I hope to look into this more, but here are some ideas for further optimization...
I noticed AMQPConnection->write() appears to be called approximately 3 times for every message that is written. Is this necessary, or could we reduce this to a 1:1 ratio and write one batch request for each message?
AMQPWriter::chrbytesplit() is still slow. Is it possible to pack() a 64-bit integer instead of using this function?
- performance.patch 9.71KB
Comment #1
Posted on Mar 13, 2009 by Happy DogI was going through and performing optimizations of the library and came up with many of the same changes in the provided patch. Removing the hexdump call on every write, removing the count() from flushbits and changing write_long() to use a simple pack() are the most important improvements.
As far as write_longlong() goes, I got a significant speed improvement with this, which I believe should be a portable change:
public function write_longlong($n) { $this->flushbits(); $c = 4294967296; // 2^64 $b = bcmod($n, $c); $a = bcdiv($n, $c); $this->out .= pack('N', $a); $this->out .= pack('N', $b); }
Comment #2
Posted on Mar 13, 2009 by Helpful Elephant@evendir Thanks for sharing. I just tested that function and I got a significant performance increase as well. Nice work!
I've attached an updated patch that also includes some other optimizations I made.
- performance.patch.2 10.7KB
Comment #3
Posted on Mar 14, 2009 by Happy LionI am concerned a bit, now new write_longlong() would work on 32-bit systems. In particular the following line maybe be treated as 'signed'. BTW it is 2^32, not 2^64 :)
$c = 4294967296; // 2^64
Could somebody please verify that this function works as expected on both 32 and 64 bit systems? Maybe we need to make a simple unit test for things like this?
Comment #4
Posted on Mar 14, 2009 by Helpful Elephant@krokodil I agree, it's important for these things to be tested on both 32 & 64 bit systems. I'm using it on a 32 bit system and it appears to work without problem.

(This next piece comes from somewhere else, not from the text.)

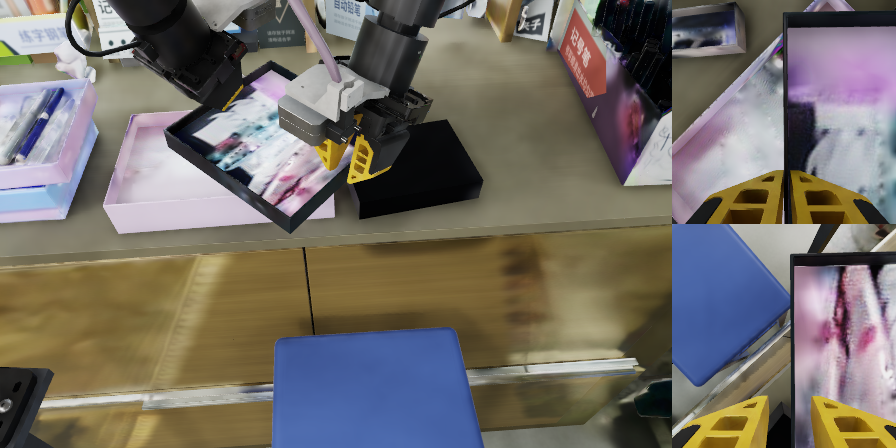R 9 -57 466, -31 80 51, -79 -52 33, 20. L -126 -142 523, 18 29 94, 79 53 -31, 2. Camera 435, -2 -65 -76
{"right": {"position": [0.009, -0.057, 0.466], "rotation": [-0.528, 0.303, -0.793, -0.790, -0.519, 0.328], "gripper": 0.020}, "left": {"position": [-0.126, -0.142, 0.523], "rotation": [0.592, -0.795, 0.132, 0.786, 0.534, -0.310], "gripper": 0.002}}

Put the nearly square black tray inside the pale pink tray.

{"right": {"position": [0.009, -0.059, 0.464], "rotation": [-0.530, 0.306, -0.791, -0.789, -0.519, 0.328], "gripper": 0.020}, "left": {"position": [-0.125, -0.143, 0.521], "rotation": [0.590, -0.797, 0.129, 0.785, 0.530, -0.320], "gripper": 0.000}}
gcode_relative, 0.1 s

One thing I failed to adjust in the updated patch could have both a performance and portability impact: $c = 4294967296; should be $c = '4294967296';. Aside from the fact that bcmod() and bcdiv() expect string inputs (and perform better when inputs are such), I think declaring $c as a string would circumvent PHP's funky internal integer datatype.
Comment #5
Posted on Mar 14, 2009 by Happy LionI have added unit tests to the project. To run from command line:
cd tests php all_tests.php
I have tested and current code base passes all tests on both 32 and 64 bit system. Last patch provided here fails unit tests:
deco /Users/lord/src/php-amqplib/tests> php all_tests.php PHP-AMQP tests (64bit) 1) Equal expectation fails at character 4 with [994284929023] and [994294967296] at [/Users/lord/src/php- amqplib/tests/wire_format_test.php line 42] in testWriteLong in AMQPWriterTests in wire_format_test.php FAILURES!!!
We need a new patch which passes all tests.
P.S. Feel free to add more tests cases.
Comment #6
Posted on Oct 3, 2009 by Quick RhinoThis version of the patch passes the tests on macos darwin 32bit and Centos-Linux 64bit.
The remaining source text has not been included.